Electromagnetic Feature Extraction in Superconducting Quantum Circuits: An Open-Source Finite-Element Workflow Using Palace

TL;DR

This paper introduces an open-source finite element workflow using Palace for electromagnetic feature extraction in superconducting quantum circuits, achieving high accuracy and scalability for circuit design and analysis.

Contribution

The paper presents a novel, automated, open-source workflow for electromagnetic analysis of superconducting circuits using Palace, enabling accurate and scalable design processes.

Findings

Resonator frequency predictions within 0.3% of measurements

External couplings predicted within 16% of cryogenic data

Workflow matches commercial tools in accuracy with open-source advantages

Abstract

Accurate electromagnetic (EM) feature extraction, including element characterization, eigenmodes, and field distributions, is essential for superconducting quantum circuit design.
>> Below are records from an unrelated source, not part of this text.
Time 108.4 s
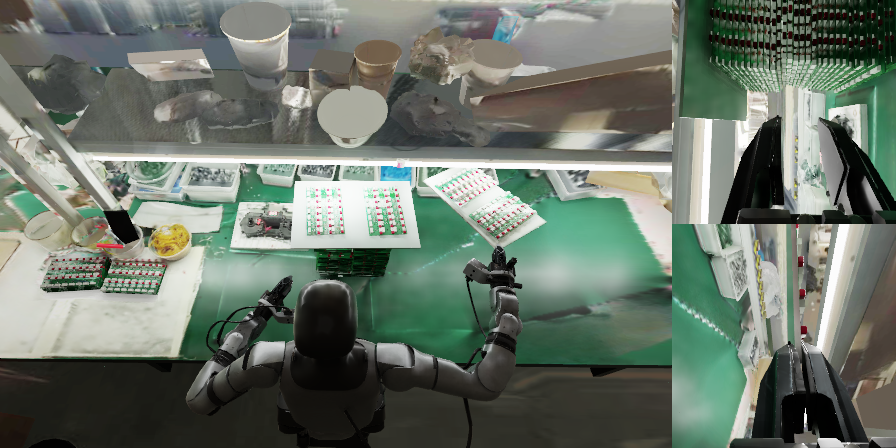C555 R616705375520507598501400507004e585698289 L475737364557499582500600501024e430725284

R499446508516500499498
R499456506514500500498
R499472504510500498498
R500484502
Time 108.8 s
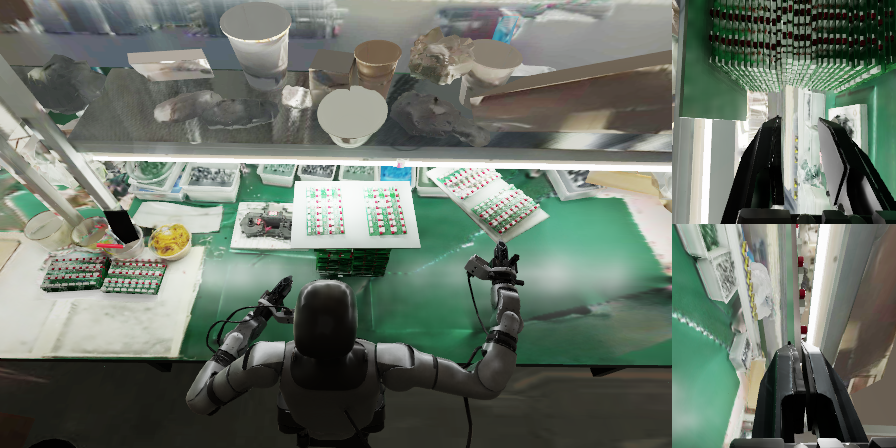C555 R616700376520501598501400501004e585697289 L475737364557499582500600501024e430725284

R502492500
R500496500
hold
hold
To streamline this process, we present a workflow built around Palace, an open-source, high-performance finite element method solver tailored for quantum applications. Starting from circuit layouts, the workflow automates mesh generation, multiple EM solver processing, and EM-to-Hamiltonian post-processing. We benchmark the workflow on a chip with bare resonators and qubits coupled with readout resonators, achieving resonator frequencies prediction within 0.3% and 3 out of 4 external couplings within 16% of cryogenic measurements. These results demonstrate open-source EM tools can match commercial accuracy while offering scalable, license-free analysis. Our Palace-based workflow provides an accessible and extensible foundation for rapid superconducting circuit development and materials-loss studies.